Countertop Debate: Part 7,426

I know we've been over and over this countertop issue, but now I have new evidence.

Last night I went to Home Depot to poke around the cabinet department. There I found two shades of black granite, one black Silestone and one charcoal Corian. They all looked nice, but they all cost $55-65 per foot, installed.

That didn't sound so bad until I got home and measured and added up how much that would cost: somewhere around $900.

$900 probably doesn't sound too bad to many of you. To others - like me - it sounds like a black hole. Especially for countertops that aren't my ideal choice.

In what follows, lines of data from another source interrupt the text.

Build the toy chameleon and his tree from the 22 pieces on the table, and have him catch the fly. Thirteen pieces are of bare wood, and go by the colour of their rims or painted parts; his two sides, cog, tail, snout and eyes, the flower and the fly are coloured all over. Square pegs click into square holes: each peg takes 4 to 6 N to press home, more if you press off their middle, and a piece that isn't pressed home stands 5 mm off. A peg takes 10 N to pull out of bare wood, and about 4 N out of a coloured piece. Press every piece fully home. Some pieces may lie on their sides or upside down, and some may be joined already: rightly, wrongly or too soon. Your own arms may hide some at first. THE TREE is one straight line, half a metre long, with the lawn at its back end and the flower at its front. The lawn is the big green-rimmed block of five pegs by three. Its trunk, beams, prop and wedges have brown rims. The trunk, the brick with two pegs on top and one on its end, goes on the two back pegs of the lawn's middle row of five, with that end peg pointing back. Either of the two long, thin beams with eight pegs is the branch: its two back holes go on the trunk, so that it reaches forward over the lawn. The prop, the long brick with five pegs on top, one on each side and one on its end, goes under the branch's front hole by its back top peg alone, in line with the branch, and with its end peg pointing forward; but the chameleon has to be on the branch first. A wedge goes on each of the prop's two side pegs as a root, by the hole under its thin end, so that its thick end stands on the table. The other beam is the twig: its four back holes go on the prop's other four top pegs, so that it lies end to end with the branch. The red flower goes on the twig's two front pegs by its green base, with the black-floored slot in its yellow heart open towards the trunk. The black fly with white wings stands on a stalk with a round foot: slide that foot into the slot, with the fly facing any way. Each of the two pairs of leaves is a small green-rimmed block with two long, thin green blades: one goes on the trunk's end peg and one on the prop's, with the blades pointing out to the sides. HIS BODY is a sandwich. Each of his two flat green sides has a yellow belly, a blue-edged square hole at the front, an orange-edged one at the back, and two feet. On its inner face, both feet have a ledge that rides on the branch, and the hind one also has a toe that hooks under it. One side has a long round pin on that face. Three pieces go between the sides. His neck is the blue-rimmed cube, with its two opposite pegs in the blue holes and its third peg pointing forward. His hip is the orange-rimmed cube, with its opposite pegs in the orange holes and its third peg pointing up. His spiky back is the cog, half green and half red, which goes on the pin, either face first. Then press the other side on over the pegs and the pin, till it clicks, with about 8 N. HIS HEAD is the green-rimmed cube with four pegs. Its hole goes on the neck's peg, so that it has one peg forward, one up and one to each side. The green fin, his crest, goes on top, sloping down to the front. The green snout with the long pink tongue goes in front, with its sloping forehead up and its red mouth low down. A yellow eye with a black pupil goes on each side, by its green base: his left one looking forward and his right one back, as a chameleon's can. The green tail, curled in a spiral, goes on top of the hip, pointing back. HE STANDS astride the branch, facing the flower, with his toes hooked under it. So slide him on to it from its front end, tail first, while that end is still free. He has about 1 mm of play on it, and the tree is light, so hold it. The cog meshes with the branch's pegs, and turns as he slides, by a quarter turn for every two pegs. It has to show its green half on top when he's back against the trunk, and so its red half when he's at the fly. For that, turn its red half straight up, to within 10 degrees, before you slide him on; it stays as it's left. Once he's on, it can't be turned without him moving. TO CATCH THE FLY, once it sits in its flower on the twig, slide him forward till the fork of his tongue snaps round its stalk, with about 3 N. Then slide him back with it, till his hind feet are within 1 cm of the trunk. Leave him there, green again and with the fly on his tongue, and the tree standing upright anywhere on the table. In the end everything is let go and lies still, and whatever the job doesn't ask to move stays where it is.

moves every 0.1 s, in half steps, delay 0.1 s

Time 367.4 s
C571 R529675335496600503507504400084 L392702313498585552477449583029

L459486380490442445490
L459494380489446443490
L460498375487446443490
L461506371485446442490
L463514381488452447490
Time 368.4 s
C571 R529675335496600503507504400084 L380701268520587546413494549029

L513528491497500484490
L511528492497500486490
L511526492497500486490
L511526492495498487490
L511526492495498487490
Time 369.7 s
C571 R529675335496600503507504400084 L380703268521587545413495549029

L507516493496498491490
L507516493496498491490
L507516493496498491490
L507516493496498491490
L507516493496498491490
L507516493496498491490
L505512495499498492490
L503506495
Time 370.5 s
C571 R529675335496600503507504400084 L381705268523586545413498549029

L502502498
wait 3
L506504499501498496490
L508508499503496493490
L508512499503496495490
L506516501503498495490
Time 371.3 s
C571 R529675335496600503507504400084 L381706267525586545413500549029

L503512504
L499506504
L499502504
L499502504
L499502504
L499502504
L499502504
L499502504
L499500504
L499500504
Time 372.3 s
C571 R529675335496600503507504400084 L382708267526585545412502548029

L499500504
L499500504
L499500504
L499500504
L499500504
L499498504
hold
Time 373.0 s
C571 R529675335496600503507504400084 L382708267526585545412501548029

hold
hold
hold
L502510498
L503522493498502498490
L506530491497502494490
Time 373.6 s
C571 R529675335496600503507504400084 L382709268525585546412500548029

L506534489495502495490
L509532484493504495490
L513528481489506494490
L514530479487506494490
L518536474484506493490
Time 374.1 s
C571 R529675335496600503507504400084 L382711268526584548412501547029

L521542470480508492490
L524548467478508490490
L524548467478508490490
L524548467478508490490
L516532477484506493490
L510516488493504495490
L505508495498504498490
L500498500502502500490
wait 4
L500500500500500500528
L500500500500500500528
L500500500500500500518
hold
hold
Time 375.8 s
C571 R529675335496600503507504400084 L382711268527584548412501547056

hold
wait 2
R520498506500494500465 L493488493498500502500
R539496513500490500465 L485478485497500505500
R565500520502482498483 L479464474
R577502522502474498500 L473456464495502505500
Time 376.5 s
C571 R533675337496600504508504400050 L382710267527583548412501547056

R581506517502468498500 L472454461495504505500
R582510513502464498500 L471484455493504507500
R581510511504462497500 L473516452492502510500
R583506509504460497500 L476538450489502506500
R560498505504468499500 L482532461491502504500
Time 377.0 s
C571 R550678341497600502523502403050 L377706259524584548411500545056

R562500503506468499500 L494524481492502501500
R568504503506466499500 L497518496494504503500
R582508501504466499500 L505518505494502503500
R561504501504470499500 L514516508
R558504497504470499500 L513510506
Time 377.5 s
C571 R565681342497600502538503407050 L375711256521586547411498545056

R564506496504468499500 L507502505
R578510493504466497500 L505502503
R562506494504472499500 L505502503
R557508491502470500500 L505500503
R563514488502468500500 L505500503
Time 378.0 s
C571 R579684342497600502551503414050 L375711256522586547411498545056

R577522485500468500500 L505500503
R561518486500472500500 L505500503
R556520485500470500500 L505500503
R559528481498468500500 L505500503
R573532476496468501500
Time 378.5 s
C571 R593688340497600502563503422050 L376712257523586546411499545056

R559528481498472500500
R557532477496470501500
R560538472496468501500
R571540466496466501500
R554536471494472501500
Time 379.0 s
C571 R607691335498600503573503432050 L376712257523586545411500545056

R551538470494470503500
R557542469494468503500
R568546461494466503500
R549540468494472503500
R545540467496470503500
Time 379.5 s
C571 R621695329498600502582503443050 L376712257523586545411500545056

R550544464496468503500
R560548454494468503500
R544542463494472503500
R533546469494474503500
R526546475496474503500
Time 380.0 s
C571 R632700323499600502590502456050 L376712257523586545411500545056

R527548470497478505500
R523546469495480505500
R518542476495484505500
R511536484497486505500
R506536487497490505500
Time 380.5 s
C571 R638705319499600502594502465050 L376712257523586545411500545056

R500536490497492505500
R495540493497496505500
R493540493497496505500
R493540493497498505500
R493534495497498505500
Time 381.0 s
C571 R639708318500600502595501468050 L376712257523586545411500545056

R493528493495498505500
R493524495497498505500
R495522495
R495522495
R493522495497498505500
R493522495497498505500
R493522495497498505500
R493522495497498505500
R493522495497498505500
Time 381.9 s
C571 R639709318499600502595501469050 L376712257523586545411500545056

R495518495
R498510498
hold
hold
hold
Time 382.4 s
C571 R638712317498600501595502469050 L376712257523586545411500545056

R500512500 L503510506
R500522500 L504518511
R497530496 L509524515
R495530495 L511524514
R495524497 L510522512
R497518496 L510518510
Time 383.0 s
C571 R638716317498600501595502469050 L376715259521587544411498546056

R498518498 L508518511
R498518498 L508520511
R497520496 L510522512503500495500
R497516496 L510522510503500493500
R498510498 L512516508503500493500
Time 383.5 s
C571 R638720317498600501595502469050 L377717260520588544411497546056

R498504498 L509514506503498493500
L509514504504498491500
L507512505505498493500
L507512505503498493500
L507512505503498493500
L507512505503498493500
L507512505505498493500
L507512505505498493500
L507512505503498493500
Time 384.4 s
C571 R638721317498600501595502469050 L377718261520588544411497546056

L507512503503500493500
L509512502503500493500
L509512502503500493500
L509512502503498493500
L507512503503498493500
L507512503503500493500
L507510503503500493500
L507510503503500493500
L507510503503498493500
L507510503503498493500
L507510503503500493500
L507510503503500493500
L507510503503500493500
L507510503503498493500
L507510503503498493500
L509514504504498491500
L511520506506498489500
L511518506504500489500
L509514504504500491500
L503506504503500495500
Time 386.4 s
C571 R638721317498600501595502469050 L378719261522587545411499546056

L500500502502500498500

But waiting for me in the mailbox at home was another idea. On the cover and inside the new Rejuvenation catalog, what should I see but a countertop tiled with 3-inch (I think) hexagon tiles and a black border. Look, it's even on top of white painted cabinets like ours (click on the pic for a larger version):



I don't know about you guys, but I think this countertop and subway tile backsplash look awesome!

Okay, we discussed tiled countertops before, and I got a lot of anti-tile advice. And I decided I didn't want to deal with grout. But for a $600 savings (seriously), I think it's worth it.

Darwin is going to talk to his tiling-expert friend today and find out just how well that grout sealer really works. And I'm thinking about a black or dark grout, so stains wouldn't show anyway, right?

Eeeeeeeee, I'm actually excited about this idea. A tiled countertop looks so vintage compared to sleek black granite (and isn't so darn heavy). Besides, anything we can install ourselves gets my vote.

And who wouldn't want a kitchen this gorgeous (click pic for larger version)?



Now you might be wondering, "What happened to the wood countertops idea?" I still love wood countertops, but there are more logistical things to figure out - how do we make them, for one - and, more importantly, there's the fact that I would like to have new countertops some time this century.

If I have to rely on Darwin, who doesn't really want wood countertops, to figure out how to make them and then actually do it, I might be heading to a nursing home before it's done.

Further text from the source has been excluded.